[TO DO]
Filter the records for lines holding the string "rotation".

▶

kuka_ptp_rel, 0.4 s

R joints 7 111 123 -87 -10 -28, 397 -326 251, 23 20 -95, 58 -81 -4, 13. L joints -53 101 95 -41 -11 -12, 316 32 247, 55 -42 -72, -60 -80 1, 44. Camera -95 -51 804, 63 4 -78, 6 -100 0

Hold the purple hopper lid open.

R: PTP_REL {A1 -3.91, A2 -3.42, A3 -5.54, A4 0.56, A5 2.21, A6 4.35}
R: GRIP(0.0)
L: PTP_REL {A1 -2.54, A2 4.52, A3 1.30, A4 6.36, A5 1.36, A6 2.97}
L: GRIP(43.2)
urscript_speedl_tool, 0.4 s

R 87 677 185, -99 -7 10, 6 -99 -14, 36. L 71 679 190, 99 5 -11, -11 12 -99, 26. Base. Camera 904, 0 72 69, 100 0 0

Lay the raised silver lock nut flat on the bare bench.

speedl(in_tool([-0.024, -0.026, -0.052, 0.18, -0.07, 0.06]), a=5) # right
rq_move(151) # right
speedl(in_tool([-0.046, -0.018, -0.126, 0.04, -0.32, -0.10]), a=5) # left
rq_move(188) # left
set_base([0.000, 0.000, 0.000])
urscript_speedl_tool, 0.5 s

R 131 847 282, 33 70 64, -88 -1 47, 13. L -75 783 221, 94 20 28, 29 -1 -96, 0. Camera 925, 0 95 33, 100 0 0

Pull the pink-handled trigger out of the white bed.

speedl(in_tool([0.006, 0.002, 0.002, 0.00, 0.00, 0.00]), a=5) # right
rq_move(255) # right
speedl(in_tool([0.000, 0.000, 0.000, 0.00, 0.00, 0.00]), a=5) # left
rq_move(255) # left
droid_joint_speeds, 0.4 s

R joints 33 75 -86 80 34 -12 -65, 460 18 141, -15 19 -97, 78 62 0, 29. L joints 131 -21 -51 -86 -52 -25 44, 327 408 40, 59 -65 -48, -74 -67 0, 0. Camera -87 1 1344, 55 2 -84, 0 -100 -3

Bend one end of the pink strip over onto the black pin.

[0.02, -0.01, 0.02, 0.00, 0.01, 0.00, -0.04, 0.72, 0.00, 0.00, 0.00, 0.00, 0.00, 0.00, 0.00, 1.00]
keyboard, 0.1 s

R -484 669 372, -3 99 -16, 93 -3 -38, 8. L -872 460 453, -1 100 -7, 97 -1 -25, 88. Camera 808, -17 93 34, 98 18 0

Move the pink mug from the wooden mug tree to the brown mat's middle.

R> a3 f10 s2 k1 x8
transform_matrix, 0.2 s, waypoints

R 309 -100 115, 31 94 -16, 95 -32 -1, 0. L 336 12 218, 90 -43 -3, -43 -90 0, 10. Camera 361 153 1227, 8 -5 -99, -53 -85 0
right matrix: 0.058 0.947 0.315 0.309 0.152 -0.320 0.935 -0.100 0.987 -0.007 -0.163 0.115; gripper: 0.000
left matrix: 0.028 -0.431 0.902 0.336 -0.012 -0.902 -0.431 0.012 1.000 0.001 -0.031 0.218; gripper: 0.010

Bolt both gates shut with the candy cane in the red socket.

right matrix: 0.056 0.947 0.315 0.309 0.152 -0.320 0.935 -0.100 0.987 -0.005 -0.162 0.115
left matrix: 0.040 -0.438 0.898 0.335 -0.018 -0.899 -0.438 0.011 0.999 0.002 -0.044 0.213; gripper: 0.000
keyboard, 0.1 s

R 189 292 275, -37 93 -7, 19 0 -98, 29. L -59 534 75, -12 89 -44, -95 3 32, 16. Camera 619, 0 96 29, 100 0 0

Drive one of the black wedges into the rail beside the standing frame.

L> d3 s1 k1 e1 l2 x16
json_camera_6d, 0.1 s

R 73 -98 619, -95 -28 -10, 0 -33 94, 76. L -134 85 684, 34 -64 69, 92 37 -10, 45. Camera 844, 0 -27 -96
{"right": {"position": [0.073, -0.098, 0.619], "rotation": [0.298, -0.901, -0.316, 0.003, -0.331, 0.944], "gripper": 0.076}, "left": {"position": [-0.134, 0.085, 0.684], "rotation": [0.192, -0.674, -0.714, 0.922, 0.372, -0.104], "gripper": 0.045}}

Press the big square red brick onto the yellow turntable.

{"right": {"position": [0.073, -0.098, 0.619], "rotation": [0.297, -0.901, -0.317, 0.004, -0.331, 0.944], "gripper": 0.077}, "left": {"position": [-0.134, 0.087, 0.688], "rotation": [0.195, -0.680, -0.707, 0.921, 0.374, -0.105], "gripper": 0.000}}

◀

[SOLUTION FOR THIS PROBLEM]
{"right": {"position": [0.073, -0.098, 0.619], "rotation": [0.298, -0.901, -0.316, 0.003, -0.331, 0.944], "gripper": 0.076}, "left": {"position": [-0.134, 0.085, 0.684], "rotation": [0.192, -0.674, -0.714, 0.922, 0.372, -0.104], "gripper": 0.045}}
{"right": {"position": [0.073, -0.098, 0.619], "rotation": [0.297, -0.901, -0.317, 0.004, -0.331, 0.944], "gripper": 0.077}, "left": {"position": [-0.134, 0.087, 0.688], "rotation": [0.195, -0.680, -0.707, 0.921, 0.374, -0.105], "gripper": 0.000}}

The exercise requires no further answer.